Le temps des aveux est historiquement passionnant. Le récit, assez classique, tient sa force dans un duo/duel entre un jeune ethnologue français très intégré et amoureux (Raphaël Personnaz, dans son plus grand rôle à ce jour) et un jeune chef de camp de prisonnier, francophile, érudit et qui deviendra l’un des plus grands tortionnaires du siècle.

Le cinéaste a préféré une mise en scène presque réaliste à la flamboyance de ces épopées des années 90. Une grande partie du film se déroule à ciel ouvert, dans un camp, en pleine forêt. On ne quitte jamais le point de vue du prisonnier. Autrement dit, l’horreur Khmer n’est révélée que lorsqu’il s’évade et découvre les charniers. A quelques moments, l’histoire montre d’autres points de vue – celui de Douch ou celui de l’épouse – mais parcimonieusement.

La justice arbitraire, les exécutions sommaires, la torture psychologique ou physique, les travaux forcés stupides, les justifications absurdes sont autant de facettes démontrant la terreur de ce régime en passe de prendre le pouvoir. Reste que Wargnier est pudique. Qu’il ne préfère pas surenchérir, laissant notre imaginaire faire le travail. Cela retire sans doute un peu de sensation à ce drame étrangement calme, parfois taiseux. Jamais enragé. Loin de ses premiers films passionnels, il opte pour une sorte de séduction courtoise entre deux hommes qui auraient pu être amis en d’autres temps.

Ce couple infernal n’est pas nouveau au cinéma. Mais ici, nul excès. Le film semble se complaire dans une certaine réserve.
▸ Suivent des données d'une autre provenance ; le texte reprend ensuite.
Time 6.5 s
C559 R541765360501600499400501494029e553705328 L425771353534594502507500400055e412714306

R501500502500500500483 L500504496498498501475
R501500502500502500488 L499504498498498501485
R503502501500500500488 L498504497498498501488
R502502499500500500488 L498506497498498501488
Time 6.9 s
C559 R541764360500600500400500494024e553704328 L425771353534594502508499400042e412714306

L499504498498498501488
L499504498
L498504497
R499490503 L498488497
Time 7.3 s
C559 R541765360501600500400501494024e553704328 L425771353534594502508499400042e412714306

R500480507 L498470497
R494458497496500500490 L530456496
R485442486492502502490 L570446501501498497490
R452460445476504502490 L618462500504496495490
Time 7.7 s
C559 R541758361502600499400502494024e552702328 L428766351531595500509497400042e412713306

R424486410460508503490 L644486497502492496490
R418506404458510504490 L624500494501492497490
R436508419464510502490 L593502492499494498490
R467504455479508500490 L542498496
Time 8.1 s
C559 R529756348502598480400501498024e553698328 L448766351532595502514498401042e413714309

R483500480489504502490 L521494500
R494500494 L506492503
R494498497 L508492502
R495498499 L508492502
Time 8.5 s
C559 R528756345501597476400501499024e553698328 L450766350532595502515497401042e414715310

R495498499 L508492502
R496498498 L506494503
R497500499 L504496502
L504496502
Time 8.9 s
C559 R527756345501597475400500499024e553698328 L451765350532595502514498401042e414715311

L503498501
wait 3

Pourtant, cet homme attaché comme un animal et qui craint pour son sort ne laisse pas indifférent. Mais, sacrifiant l’intensité émotionnelle, le réalisateur préfère donner du rythme à son récit et se concentrer sur l’épopée de ce scientifique au milieu des barbares. C’est davantage dans la description psychologique de ses personnages que le film s’épanouit. La cruauté doucereuse et l’humanité de Douch contraste avec nos préjugés. Wargnier tisse un lien invisible et peu bavard entre les deux hommes. Nul éclat ici. Le film est volontairement terne. Il ne peut y avoir de bonheur, ni de lumière, dans ce genre d’épreuve.

Après trois quart d’heure dans ce camp, Le temps des aveux redevient plus Wargnérien. L’exode programmé des Français rappelle la fuite de Sandrine Bonnaire dans Est-Ouest. Ce n’est pas Argo mais presque. Avec brio, l’évacuation est menée tambour-battant. Avec son lot de rebondissements et de suspens.

Il y a presque deux films aux antipodes, un pile, une face, qui coexistent. Les deux parties sont, chacune à la manière, efficaces, classiques, intéressantes. Le manque d’ambition cinématographique et la voix off qui tue toute volonté de nous émouvoir n’empêchent pas à cette histoire dans l’Histoire de nous faire comprendre l’ampleur des drames qui se nouent, qu’ils soient individuels (le prisonniers) ou collectifs (le peuple cambodgien).